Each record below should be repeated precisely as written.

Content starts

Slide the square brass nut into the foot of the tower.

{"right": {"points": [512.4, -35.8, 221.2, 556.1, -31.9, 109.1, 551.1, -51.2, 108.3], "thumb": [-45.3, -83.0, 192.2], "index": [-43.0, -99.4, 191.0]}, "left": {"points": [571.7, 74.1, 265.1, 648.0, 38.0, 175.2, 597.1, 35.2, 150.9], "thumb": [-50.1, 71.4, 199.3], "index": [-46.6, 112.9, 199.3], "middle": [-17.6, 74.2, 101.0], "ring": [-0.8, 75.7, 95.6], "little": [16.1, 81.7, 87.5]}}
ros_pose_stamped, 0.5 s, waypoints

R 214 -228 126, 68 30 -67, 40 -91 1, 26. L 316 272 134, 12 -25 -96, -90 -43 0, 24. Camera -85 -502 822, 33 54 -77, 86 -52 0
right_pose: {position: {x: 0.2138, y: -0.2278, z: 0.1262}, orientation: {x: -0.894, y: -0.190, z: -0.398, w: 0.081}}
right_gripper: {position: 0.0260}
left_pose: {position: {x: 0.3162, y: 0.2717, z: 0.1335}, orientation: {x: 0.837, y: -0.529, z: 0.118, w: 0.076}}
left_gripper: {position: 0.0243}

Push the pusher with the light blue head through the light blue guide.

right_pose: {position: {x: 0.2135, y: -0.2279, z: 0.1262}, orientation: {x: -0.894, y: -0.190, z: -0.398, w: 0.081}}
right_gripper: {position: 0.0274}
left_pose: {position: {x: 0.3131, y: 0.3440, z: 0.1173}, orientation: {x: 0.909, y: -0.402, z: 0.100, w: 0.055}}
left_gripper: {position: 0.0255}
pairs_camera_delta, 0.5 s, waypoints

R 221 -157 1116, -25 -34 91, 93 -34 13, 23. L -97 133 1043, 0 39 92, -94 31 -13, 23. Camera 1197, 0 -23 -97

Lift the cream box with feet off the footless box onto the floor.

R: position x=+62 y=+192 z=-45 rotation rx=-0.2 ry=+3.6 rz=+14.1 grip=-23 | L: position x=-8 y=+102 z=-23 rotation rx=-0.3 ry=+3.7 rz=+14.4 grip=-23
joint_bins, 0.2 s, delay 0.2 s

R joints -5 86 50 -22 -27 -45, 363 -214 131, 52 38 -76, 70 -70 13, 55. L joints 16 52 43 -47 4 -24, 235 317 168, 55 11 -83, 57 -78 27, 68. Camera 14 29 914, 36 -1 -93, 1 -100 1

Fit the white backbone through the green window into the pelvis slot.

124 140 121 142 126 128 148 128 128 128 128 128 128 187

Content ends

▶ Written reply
Slide the square brass nut into the foot of the tower.

{"right": {"points": [512.4, -35.8, 221.2, 556.1, -31.9, 109.1, 551.1, -51.2, 108.3], "thumb": [-45.3, -83.0, 192.2], "index": [-43.0, -99.4, 191.0]}, "left": {"points": [571.7, 74.1, 265.1, 648.0, 38.0, 175.2, 597.1, 35.2, 150.9], "thumb": [-50.1, 71.4, 199.3], "index": [-46.6, 112.9, 199.3], "middle": [-17.6, 74.2, 101.0], "ring": [-0.8, 75.7, 95.6], "little": [16.1, 81.7, 87.5]}}
ros_pose_stamped, 0.5 s, waypoints

R 214 -228 126, 68 30 -67, 40 -91 1, 26. L 316 272 134, 12 -25 -96, -90 -43 0, 24. Camera -85 -502 822, 33 54 -77, 86 -52 0
right_pose: {position: {x: 0.2138, y: -0.2278, z: 0.1262}, orientation: {x: -0.894, y: -0.190, z: -0.398, w: 0.081}}
right_gripper: {position: 0.0260}
left_pose: {position: {x: 0.3162, y: 0.2717, z: 0.1335}, orientation: {x: 0.837, y: -0.529, z: 0.118, w: 0.076}}
left_gripper: {position: 0.0243}

Push the pusher with the light blue head through the light blue guide.

right_pose: {position: {x: 0.2135, y: -0.2279, z: 0.1262}, orientation: {x: -0.894, y: -0.190, z: -0.398, w: 0.081}}
right_gripper: {position: 0.0274}
left_pose: {position: {x: 0.3131, y: 0.3440, z: 0.1173}, orientation: {x: 0.909, y: -0.402, z: 0.100, w: 0.055}}
left_gripper: {position: 0.0255}
pairs_camera_delta, 0.5 s, waypoints

R 221 -157 1116, -25 -34 91, 93 -34 13, 23. L -97 133 1043, 0 39 92, -94 31 -13, 23. Camera 1197, 0 -23 -97

Lift the cream box with feet off the footless box onto the floor.

R: position x=+62 y=+192 z=-45 rotation rx=-0.2 ry=+3.6 rz=+14.1 grip=-23 | L: position x=-8 y=+102 z=-23 rotation rx=-0.3 ry=+3.7 rz=+14.4 grip=-23
joint_bins, 0.2 s, delay 0.2 s

R joints -5 86 50 -22 -27 -45, 363 -214 131, 52 38 -76, 70 -70 13, 55. L joints 16 52 43 -47 4 -24, 235 317 168, 55 11 -83, 57 -78 27, 68. Camera 14 29 914, 36 -1 -93, 1 -100 1

Fit the white backbone through the green window into the pelvis slot.

124 140 121 142 126 128 148 128 128 128 128 128 128 187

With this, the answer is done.